Brief aus Istanbul: Die größte Sünde in der Türkei ist das Schreiben
Es ist nicht immer einfach zu verstehen, in welcher Situation sich ein fremdes Land gerade befindet. Selbst wenn Sie etliche Bücher über dieses Land lesen und stundenlang Dokumentarfilme anschauen, dürfte es kaum möglich sein, die Lage ganz zu erfassen. Andererseits kommt es vor, dass eine einzige Meldung Ihnen gewissermaßen ein Resümee des Landes liefert.

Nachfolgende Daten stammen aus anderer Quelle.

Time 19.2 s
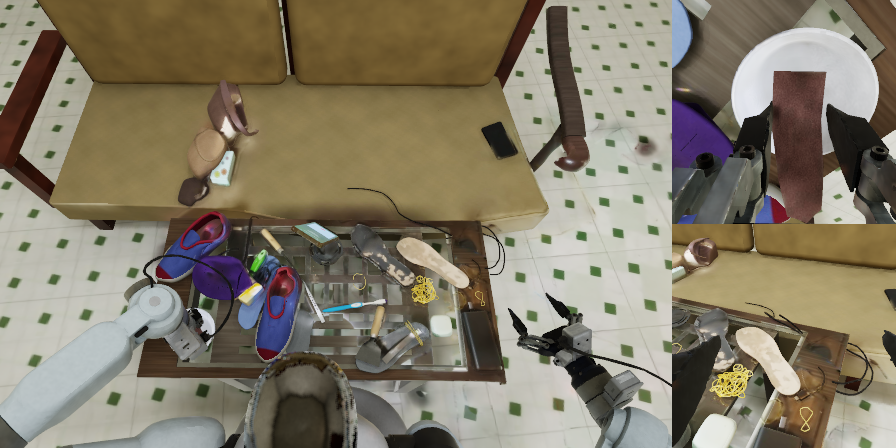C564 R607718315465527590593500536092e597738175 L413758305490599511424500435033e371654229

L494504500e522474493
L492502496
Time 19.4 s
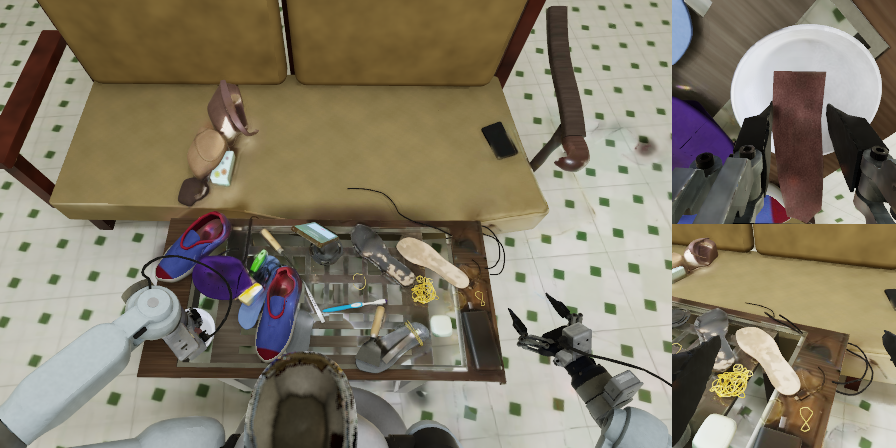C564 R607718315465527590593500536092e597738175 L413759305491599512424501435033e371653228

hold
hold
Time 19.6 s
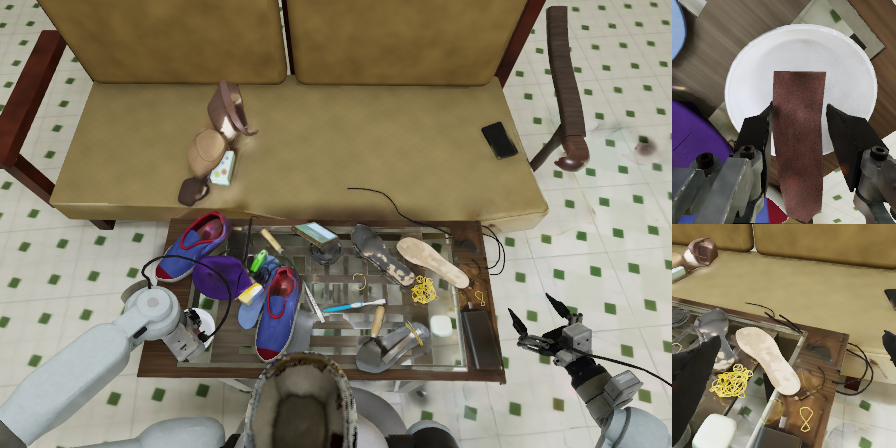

So finden sich in einem Drama, das sich vor zwei Wochen in einer Kleinstadt an der Ägäis abspielte, all die Probleme gebündelt, mit denen wir uns in den letzten Jahren herumschlagen. Vor allem die Armut. Als ihr Mann wegen Delikten wie Diebstahl, Körperverletzung und Drogenhandel ins Gefängnis kam, fing die 27-jährige Melisa Akcan an, Altwaren zu sammeln, um ihre fünf Kinder im Alter von ein bis fünf Jahren durchzubringen. Am Abend des 12. Novembers ging sie aus dem Haus, um das Geld für ihre Altwarenverkäufe abzuholen, damit sie Essen heimbringen könnte. In ihrer Abwesenheit kippte der kleine Heizlüfter, die einzige Möglichkeit, die Unterkunft warm zu bekommen, um und geriet in Brand. Die zusammengeschusterte Baracke fing Feuer, die fünf kleinen Geschwister kamen darin um. Wäre unser Staat ein Sozialstaat, wäre gar nicht zugelassen worden, dass die Mutter mit fünf Kindern in einer solchen Unterkunft wohnt. Der Staat hätte sich der Kinder angenommen, die Mutter wäre mit einer auskömmlichen Sozialhilfe über die Runden gekommen. Doch so war es nicht. Weil die junge Mutter mit den umgerechnet rund 115 Euro, die sie monatlich vom Staat erhielt, kaum die Stromrechnung begleichen konnte, musste sie ihre kleinen Kinder allein zu Hause lassen, um arbeiten zu gehen. Die Folgen kennen Sie.
Wohlstand gibt es nur für die Getreuen
Das Drama hat eine Reihe von Gründen, aber nur einen Verursacher: Erdoğan. In den 22 Jahren seiner Regierung hat er die Einkommensverteilung verschoben und den Zugang zu Wohlstand an politische Treue gebunden. Ein armes Land ist die Türkei eigentlich nicht. Das Problem besteht darin, dass nur die Regierung und ihre Anhänger vom Reichtum profitieren können. Gelingt es jemandem, diese Situation umzukehren, könnte diese Person Erdoğan Palast und Parlament abnehmen.